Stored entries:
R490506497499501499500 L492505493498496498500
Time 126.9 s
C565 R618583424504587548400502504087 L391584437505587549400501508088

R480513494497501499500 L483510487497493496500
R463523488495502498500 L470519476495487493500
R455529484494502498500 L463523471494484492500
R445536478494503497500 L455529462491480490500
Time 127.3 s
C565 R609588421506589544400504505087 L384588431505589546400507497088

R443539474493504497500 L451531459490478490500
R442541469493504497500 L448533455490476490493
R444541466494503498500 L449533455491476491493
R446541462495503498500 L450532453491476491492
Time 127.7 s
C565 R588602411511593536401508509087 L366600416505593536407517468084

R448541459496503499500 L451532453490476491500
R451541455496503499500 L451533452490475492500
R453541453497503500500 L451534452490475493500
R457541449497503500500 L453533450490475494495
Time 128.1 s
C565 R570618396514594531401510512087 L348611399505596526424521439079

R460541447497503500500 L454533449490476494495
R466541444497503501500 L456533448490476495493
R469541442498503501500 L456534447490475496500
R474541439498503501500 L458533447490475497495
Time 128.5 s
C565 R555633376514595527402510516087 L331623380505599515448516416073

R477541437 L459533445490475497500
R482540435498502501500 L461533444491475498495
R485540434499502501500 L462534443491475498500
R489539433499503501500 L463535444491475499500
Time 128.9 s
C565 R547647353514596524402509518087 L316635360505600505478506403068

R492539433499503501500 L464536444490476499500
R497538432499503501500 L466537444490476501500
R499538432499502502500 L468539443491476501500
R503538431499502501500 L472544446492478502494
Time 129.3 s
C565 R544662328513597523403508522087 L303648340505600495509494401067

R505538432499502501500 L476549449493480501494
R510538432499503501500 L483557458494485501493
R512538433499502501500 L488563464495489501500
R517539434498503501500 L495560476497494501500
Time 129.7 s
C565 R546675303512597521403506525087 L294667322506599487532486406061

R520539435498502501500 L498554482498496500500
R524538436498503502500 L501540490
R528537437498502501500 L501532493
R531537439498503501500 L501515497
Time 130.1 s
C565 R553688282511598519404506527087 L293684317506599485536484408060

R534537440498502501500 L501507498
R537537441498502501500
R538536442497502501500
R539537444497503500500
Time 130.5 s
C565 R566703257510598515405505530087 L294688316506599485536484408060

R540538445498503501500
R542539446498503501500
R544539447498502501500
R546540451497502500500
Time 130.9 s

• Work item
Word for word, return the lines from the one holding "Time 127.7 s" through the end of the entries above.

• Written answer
Time 127.7 s
C565 R588602411511593536401508509087 L366600416505593536407517468084

R448541459496503499500 L451532453490476491500
R451541455496503499500 L451533452490475492500
R453541453497503500500 L451534452490475493500
R457541449497503500500 L453533450490475494495
Time 128.1 s
C565 R570618396514594531401510512087 L348611399505596526424521439079

R460541447497503500500 L454533449490476494495
R466541444497503501500 L456533448490476495493
R469541442498503501500 L456534447490475496500
R474541439498503501500 L458533447490475497495
Time 128.5 s
C565 R555633376514595527402510516087 L331623380505599515448516416073

R477541437 L459533445490475497500
R482540435498502501500 L461533444491475498495
R485540434499502501500 L462534443491475498500
R489539433499503501500 L463535444491475499500
Time 128.9 s
C565 R547647353514596524402509518087 L316635360505600505478506403068

R492539433499503501500 L464536444490476499500
R497538432499503501500 L466537444490476501500
R499538432499502502500 L468539443491476501500
R503538431499502501500 L472544446492478502494
Time 129.3 s
C565 R544662328513597523403508522087 L303648340505600495509494401067

R505538432499502501500 L476549449493480501494
R510538432499503501500 L483557458494485501493
R512538433499502501500 L488563464495489501500
R517539434498503501500 L495560476497494501500
Time 129.7 s
C565 R546675303512597521403506525087 L294667322506599487532486406061

R520539435498502501500 L498554482498496500500
R524538436498503502500 L501540490
R528537437498502501500 L501532493
R531537439498503501500 L501515497
Time 130.1 s
C565 R553688282511598519404506527087 L293684317506599485536484408060

R534537440498502501500 L501507498
R537537441498502501500
R538536442497502501500
R539537444497503500500
Time 130.5 s
C565 R566703257510598515405505530087 L294688316506599485536484408060

R540538445498503501500
R542539446498503501500
R544539447498502501500
R546540451497502500500
Time 130.9 s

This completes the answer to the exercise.